Description
The Sequence Number (SQN) is a fundamental security element in 3GPP systems, defined across multiple specifications such as 33.102 and 33.401, as part of the Authentication and Key Agreement (AKA) protocol. SQN is a counter or nonce value generated by the network's authentication center (AuC) or home subscriber server (HSS) to ensure the freshness of authentication vectors and prevent replay attacks. During the authentication process, SQN is included in the authentication token (AUTN) sent to the User Equipment (UE), which then verifies it against locally stored values to confirm that the authentication request is current and not a duplicate. This mechanism is essential for mutual authentication, where both the network and UE validate each other's legitimacy, and for deriving session keys (e.g., CK, IK) that secure subsequent communications.
Architecturally, SQN operates within the security layer of the core network and UE, interfacing with components like the AuC, HSS, and the UE's universal subscriber identity module (USIM). The SQN is typically a 48-bit value, structured to include sequence information and optionally an index for management. It works by being incremented or updated by the network for each authentication instance, ensuring uniqueness. When the UE receives an AUTN, it extracts the SQN, checks its freshness based on a window of acceptable values, and if valid, proceeds with key derivation. If the SQN is out of sync (e.g., due to network issues or attacks), the UE may trigger resynchronization procedures, as defined in specifications like 33.102, to restore security alignment without compromising service.
In operation, SQN is integral to the AKA process: the network generates an authentication vector containing RAND (random challenge), AUTN (which includes SQN masked with anonymity key AK), XRES (expected response), and session keys. The UE decrypts AUTN to retrieve SQN, verifies it using USIM-stored parameters, and computes a response (RES) for network validation. This ensures that each authentication session is unique and resistant to replay, protecting against eavesdropping and man-in-the-middle attacks. SQN's role extends from 2G (where it was simpler) to 5G, evolving to support enhanced privacy and security features, such as in 5G AKA where SQN handling is refined to address privacy concerns like subscriber traceability.
Purpose & Motivation
SQN was introduced to address security vulnerabilities in early mobile networks, particularly the lack of replay protection in authentication protocols. Prior to SQN, systems like GSM used simple challenge-response mechanisms without sequence tracking, making them susceptible to replay attacks where intercepted authentication messages could be reused to impersonate users. SQN solves this by adding freshness through a sequentially increasing number, ensuring that each authentication attempt is unique and time-sensitive. This enhancement was motivated by the need for stronger mutual authentication as networks evolved from 2G to 3G and beyond, supporting services like mobile banking and IoT that demand higher security.

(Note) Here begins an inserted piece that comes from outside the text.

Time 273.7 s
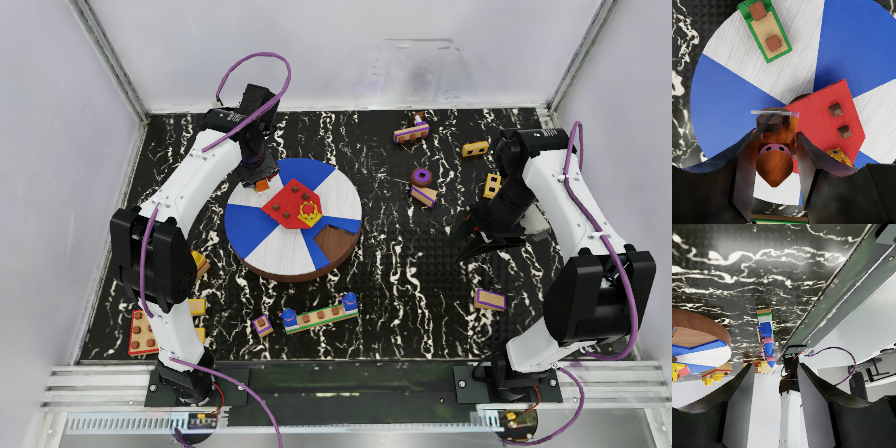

Historically, SQN was standardized in 3GPP Rel-2 as part of the UMTS AKA protocol, building on lessons from GSM weaknesses. Its creation was driven by the requirement for robust key agreement and privacy in 3G networks, as outlined in specifications like 33.102. Over releases, SQN has been adapted to address new threats, such as in 4G EPS AKA (33.401) where it supports LTE security, and in 5G AKA (33.501) where its structure is optimized to prevent privacy leaks. By ensuring authentication freshness, SQN enables secure mobility, roaming, and service access across generations of mobile technology.
Classification
Detected Changes Across Releases
from 3GPP Change RequestsSpecific changes extracted from the „Change history“ tables of 3GPP specifications (30 CRs across 5 releases). Complements the general historical overview above with the evidence-based evolution of this function.
Studied in Rel-2, normative work from Rel-15.
In Release 15, updates to USIM management procedures for 5GS were introduced, alongside enhancements to USIM configuration data to support new services like Mission Critical Services and PDU session call control. These changes included allowing the configuration of MCS via USIM and enhancing the USIM OPL configuration to support 3-byte TAC values when connected to NG-RAN. Additionally, clarifications were provided regarding the presence of specific files like EFIMSConfigData within the ISIM and USIM applications.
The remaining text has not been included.